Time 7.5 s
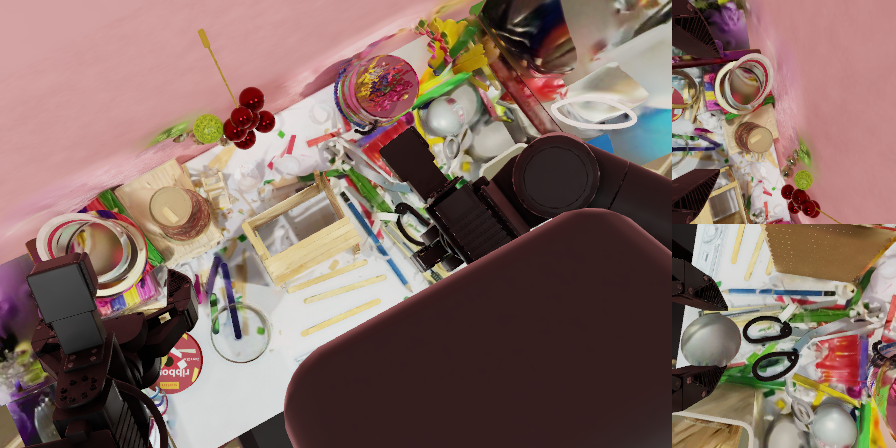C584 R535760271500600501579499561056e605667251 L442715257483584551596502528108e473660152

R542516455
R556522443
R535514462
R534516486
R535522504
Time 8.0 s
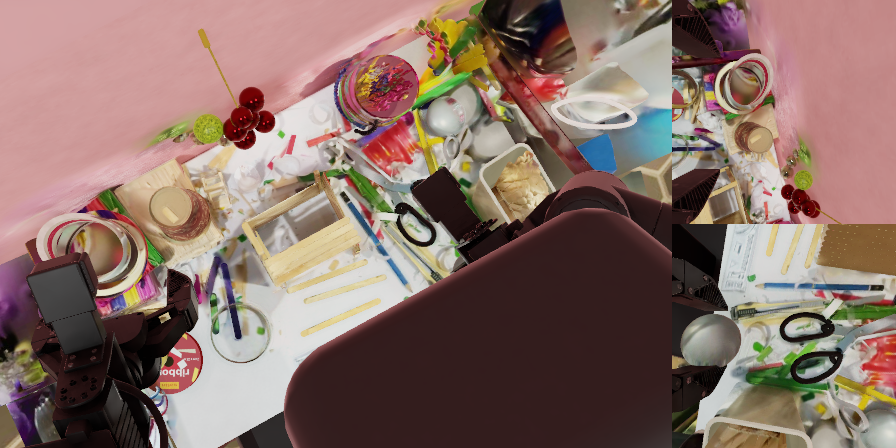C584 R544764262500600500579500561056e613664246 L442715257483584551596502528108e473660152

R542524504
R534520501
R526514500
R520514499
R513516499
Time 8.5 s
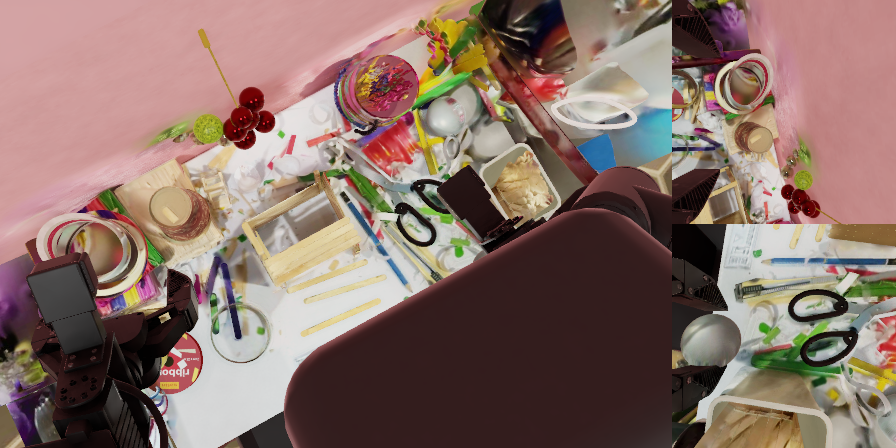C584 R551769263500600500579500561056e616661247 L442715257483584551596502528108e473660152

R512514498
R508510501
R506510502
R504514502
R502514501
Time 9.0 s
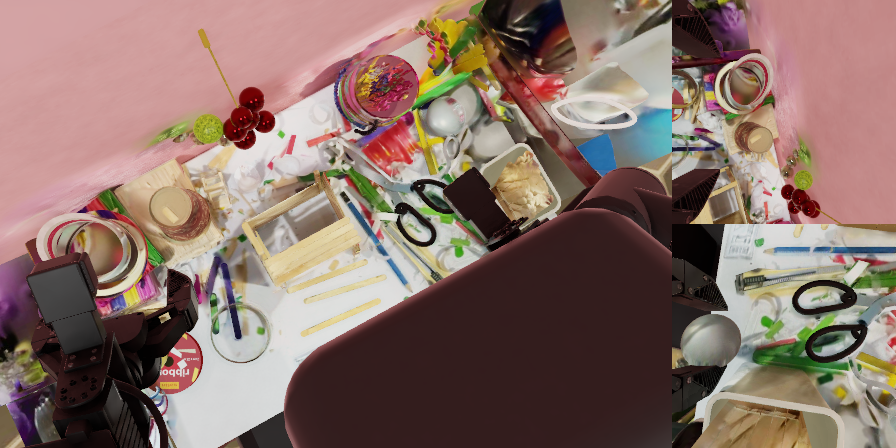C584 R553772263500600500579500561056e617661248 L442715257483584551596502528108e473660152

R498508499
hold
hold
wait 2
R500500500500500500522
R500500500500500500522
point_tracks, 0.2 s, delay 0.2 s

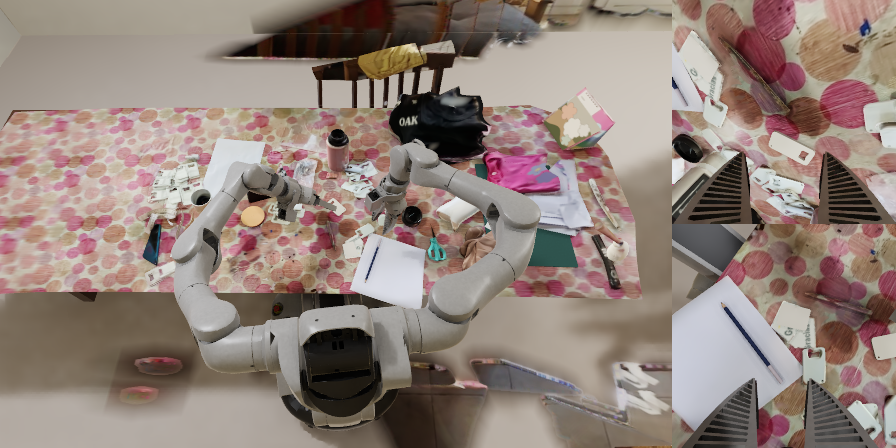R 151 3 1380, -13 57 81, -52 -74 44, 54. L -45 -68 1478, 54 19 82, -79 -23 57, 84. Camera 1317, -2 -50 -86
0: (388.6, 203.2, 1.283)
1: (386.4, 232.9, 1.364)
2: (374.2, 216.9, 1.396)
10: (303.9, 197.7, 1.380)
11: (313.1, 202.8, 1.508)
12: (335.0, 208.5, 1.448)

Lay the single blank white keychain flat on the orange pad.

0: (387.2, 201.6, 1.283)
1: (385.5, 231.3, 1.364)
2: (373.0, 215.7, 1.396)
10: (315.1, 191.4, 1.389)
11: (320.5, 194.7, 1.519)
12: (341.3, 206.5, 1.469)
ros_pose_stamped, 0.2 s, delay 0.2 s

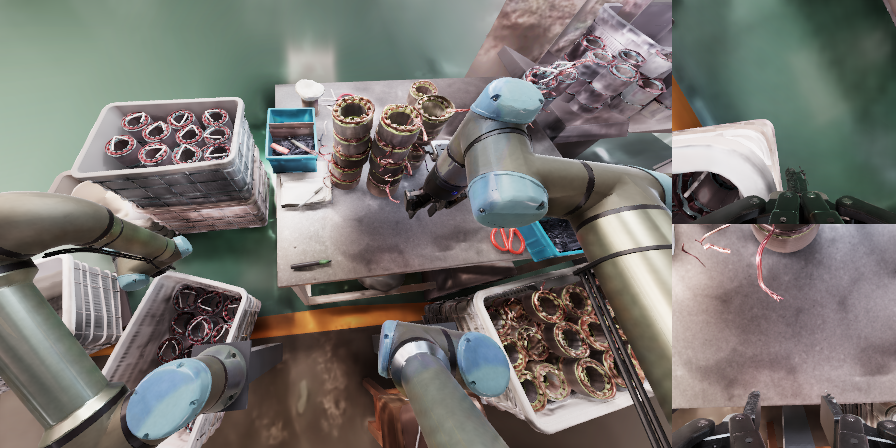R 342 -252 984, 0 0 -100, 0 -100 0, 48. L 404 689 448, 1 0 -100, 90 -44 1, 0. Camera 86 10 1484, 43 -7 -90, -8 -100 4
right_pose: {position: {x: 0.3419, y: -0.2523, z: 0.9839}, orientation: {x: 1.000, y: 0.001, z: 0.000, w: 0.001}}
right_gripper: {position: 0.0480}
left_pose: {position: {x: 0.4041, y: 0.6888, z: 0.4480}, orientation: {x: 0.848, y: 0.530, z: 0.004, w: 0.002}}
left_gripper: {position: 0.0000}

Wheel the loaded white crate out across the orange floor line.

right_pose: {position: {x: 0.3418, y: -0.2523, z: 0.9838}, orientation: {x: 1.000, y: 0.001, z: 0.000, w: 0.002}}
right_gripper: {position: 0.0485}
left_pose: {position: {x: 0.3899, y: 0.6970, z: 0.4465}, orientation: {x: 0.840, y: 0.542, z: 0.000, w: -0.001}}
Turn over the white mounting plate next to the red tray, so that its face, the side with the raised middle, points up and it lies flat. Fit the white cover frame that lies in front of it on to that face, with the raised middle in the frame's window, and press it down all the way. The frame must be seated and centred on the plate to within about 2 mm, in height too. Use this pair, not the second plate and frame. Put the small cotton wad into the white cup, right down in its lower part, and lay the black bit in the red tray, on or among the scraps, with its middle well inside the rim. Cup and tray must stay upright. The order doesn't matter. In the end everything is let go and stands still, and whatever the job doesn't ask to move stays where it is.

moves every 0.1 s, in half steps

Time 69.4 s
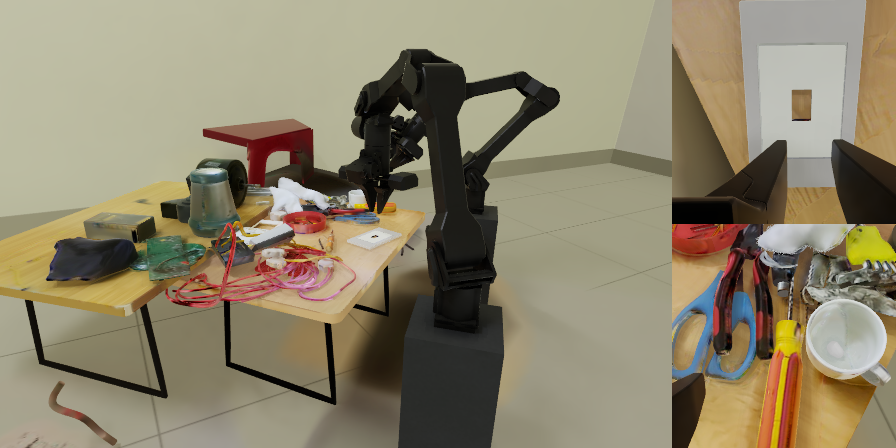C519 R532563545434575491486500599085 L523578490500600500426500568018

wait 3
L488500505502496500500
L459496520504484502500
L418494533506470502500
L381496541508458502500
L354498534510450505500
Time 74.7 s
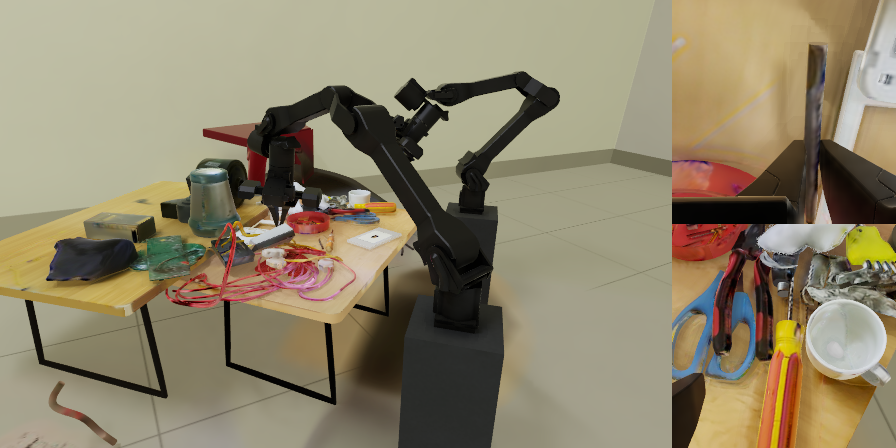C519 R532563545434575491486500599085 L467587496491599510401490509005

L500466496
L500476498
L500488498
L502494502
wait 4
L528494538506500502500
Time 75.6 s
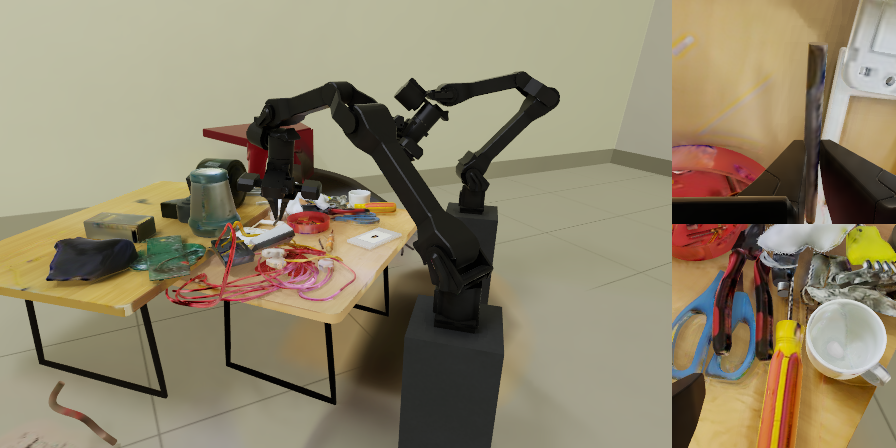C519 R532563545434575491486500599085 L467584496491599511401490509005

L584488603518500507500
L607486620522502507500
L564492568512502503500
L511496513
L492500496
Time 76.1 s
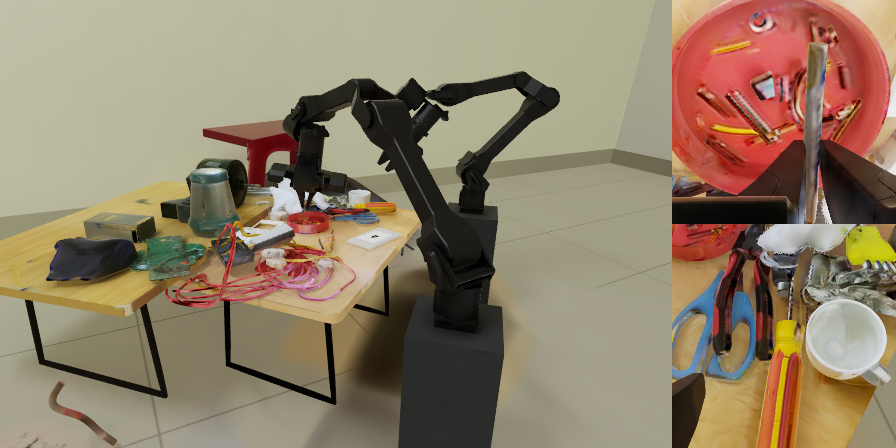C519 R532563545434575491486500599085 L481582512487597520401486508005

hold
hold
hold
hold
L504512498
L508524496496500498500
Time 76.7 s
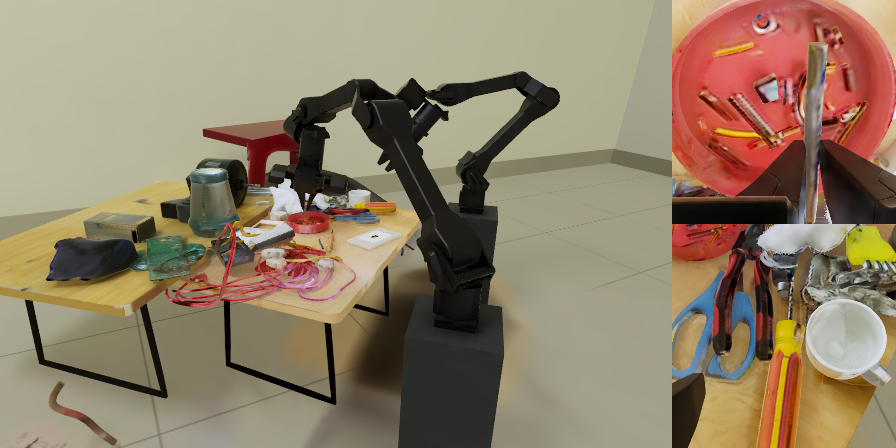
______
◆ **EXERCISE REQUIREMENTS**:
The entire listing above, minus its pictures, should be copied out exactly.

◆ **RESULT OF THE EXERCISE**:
Time 7.5 s
C584 R535760271500600501579499561056e605667251 L442715257483584551596502528108e473660152

R542516455
R556522443
R535514462
R534516486
R535522504
Time 8.0 s
C584 R544764262500600500579500561056e613664246 L442715257483584551596502528108e473660152

R542524504
R534520501
R526514500
R520514499
R513516499
Time 8.5 s
C584 R551769263500600500579500561056e616661247 L442715257483584551596502528108e473660152

R512514498
R508510501
R506510502
R504514502
R502514501
Time 9.0 s
C584 R553772263500600500579500561056e617661248 L442715257483584551596502528108e473660152

R498508499
hold
hold
wait 2
R500500500500500500522
R500500500500500500522
point_tracks, 0.2 s, delay 0.2 s

R 151 3 1380, -13 57 81, -52 -74 44, 54. L -45 -68 1478, 54 19 82, -79 -23 57, 84. Camera 1317, -2 -50 -86
0: (388.6, 203.2, 1.283)
1: (386.4, 232.9, 1.364)
2: (374.2, 216.9, 1.396)
10: (303.9, 197.7, 1.380)
11: (313.1, 202.8, 1.508)
12: (335.0, 208.5, 1.448)

Lay the single blank white keychain flat on the orange pad.

0: (387.2, 201.6, 1.283)
1: (385.5, 231.3, 1.364)
2: (373.0, 215.7, 1.396)
10: (315.1, 191.4, 1.389)
11: (320.5, 194.7, 1.519)
12: (341.3, 206.5, 1.469)
ros_pose_stamped, 0.2 s, delay 0.2 s

R 342 -252 984, 0 0 -100, 0 -100 0, 48. L 404 689 448, 1 0 -100, 90 -44 1, 0. Camera 86 10 1484, 43 -7 -90, -8 -100 4
right_pose: {position: {x: 0.3419, y: -0.2523, z: 0.9839}, orientation: {x: 1.000, y: 0.001, z: 0.000, w: 0.001}}
right_gripper: {position: 0.0480}
left_pose: {position: {x: 0.4041, y: 0.6888, z: 0.4480}, orientation: {x: 0.848, y: 0.530, z: 0.004, w: 0.002}}
left_gripper: {position: 0.0000}

Wheel the loaded white crate out across the orange floor line.

right_pose: {position: {x: 0.3418, y: -0.2523, z: 0.9838}, orientation: {x: 1.000, y: 0.001, z: 0.000, w: 0.002}}
right_gripper: {position: 0.0485}
left_pose: {position: {x: 0.3899, y: 0.6970, z: 0.4465}, orientation: {x: 0.840, y: 0.542, z: 0.000, w: -0.001}}
Turn over the white mounting plate next to the red tray, so that its face, the side with the raised middle, points up and it lies flat. Fit the white cover frame that lies in front of it on to that face, with the raised middle in the frame's window, and press it down all the way. The frame must be seated and centred on the plate to within about 2 mm, in height too. Use this pair, not the second plate and frame. Put the small cotton wad into the white cup, right down in its lower part, and lay the black bit in the red tray, on or among the scraps, with its middle well inside the rim. Cup and tray must stay upright. The order doesn't matter. In the end everything is let go and stands still, and whatever the job doesn't ask to move stays where it is.

moves every 0.1 s, in half steps

Time 69.4 s
C519 R532563545434575491486500599085 L523578490500600500426500568018

wait 3
L488500505502496500500
L459496520504484502500
L418494533506470502500
L381496541508458502500
L354498534510450505500
Time 74.7 s
C519 R532563545434575491486500599085 L467587496491599510401490509005

L500466496
L500476498
L500488498
L502494502
wait 4
L528494538506500502500
Time 75.6 s
C519 R532563545434575491486500599085 L467584496491599511401490509005

L584488603518500507500
L607486620522502507500
L564492568512502503500
L511496513
L492500496
Time 76.1 s
C519 R532563545434575491486500599085 L481582512487597520401486508005

hold
hold
hold
hold
L504512498
L508524496496500498500
Time 76.7 s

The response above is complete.